RFR: 8368856: Add methods for saturating Duration arithmetic to Instant [v7]

Roger Riggs rriggs at openjdk.org
Wed Oct 8 20:05:51 UTC 2025


On Wed, 8 Oct 2025 19:59:17 GMT, Pavel Rappo <prappo at openjdk.org> wrote:

>> src/java.base/share/classes/java/time/Instant.java line 814:
>> 
>>> 812:                     ? this.plus(duration) : Instant.MAX;
>>> 813:         }
>>> 814:     }
>> 
>> Can this be generalized to work across Temporals? To allow expansion later.
>> Addi a default method to the Temporal interface for `plusSaturating(TemporalAmount amount)`.
>> The default method can throw Unsupported Exception.
>> The override in Instant can be implemented as above and throw UnsupportedTemporalType for all other temporalAmounts.
>> The javadoc can use Duration for the example.
>> This would allow more types to consistently support saturating arithmetic.
>
> It sure can be generalised like you said. The question is how useful that would be as far as the main use case is concerned.
> 
> Also, `java.time` is a kind of API that makes it hard to tell if a particular call would work unless you know the exact types of the receiver and the arguments.

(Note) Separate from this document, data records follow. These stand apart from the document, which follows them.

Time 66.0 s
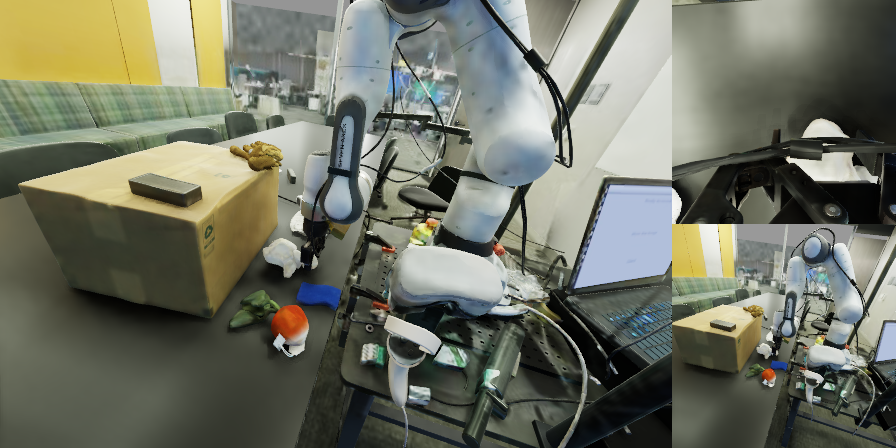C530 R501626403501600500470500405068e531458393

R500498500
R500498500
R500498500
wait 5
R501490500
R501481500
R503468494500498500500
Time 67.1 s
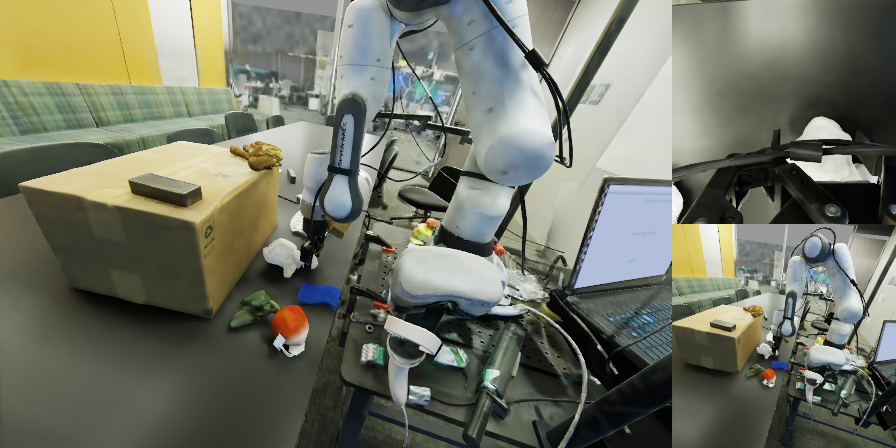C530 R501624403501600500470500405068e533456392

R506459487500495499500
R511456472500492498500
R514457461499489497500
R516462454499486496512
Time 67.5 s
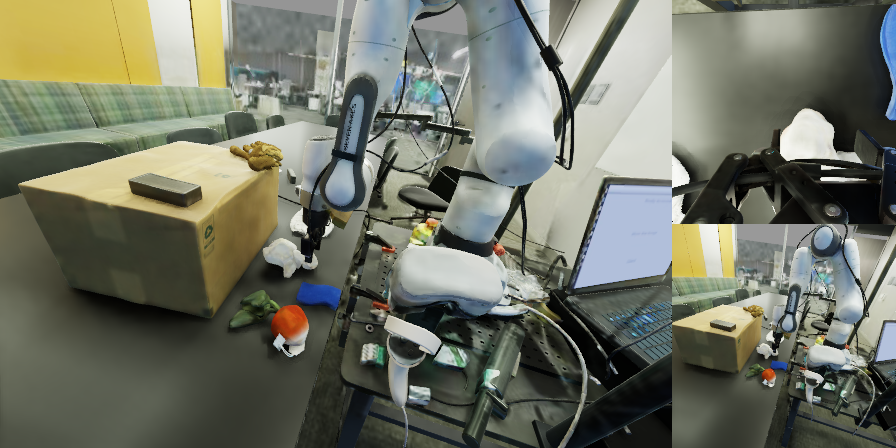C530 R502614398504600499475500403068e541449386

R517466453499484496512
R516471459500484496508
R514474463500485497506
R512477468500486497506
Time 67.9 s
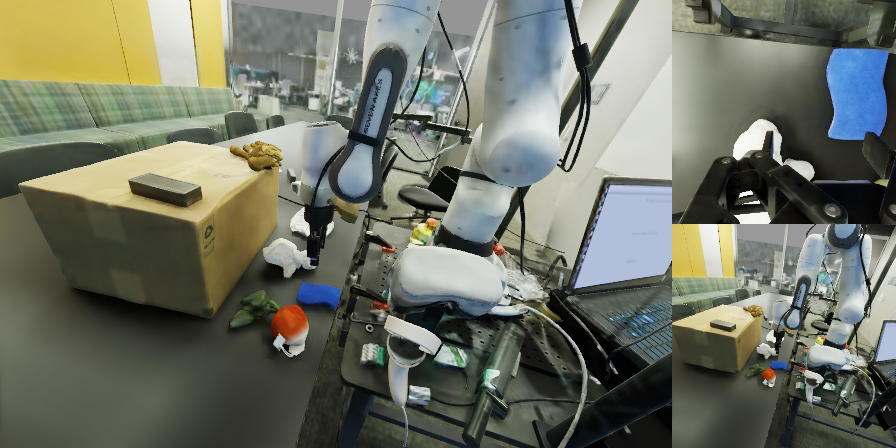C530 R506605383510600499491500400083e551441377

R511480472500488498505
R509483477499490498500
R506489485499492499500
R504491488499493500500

Having a method that throws an exception for everything but one particular type of the receiver and the argument -- even if temporarily -- can be confusing. (I've done my fair share of attempts to add a `Period` to an `Instant`.) But we can try, experiment, and see what happens.

A Period with only day units *can* be added to an Instant.  (Because the day can be converted to seconds).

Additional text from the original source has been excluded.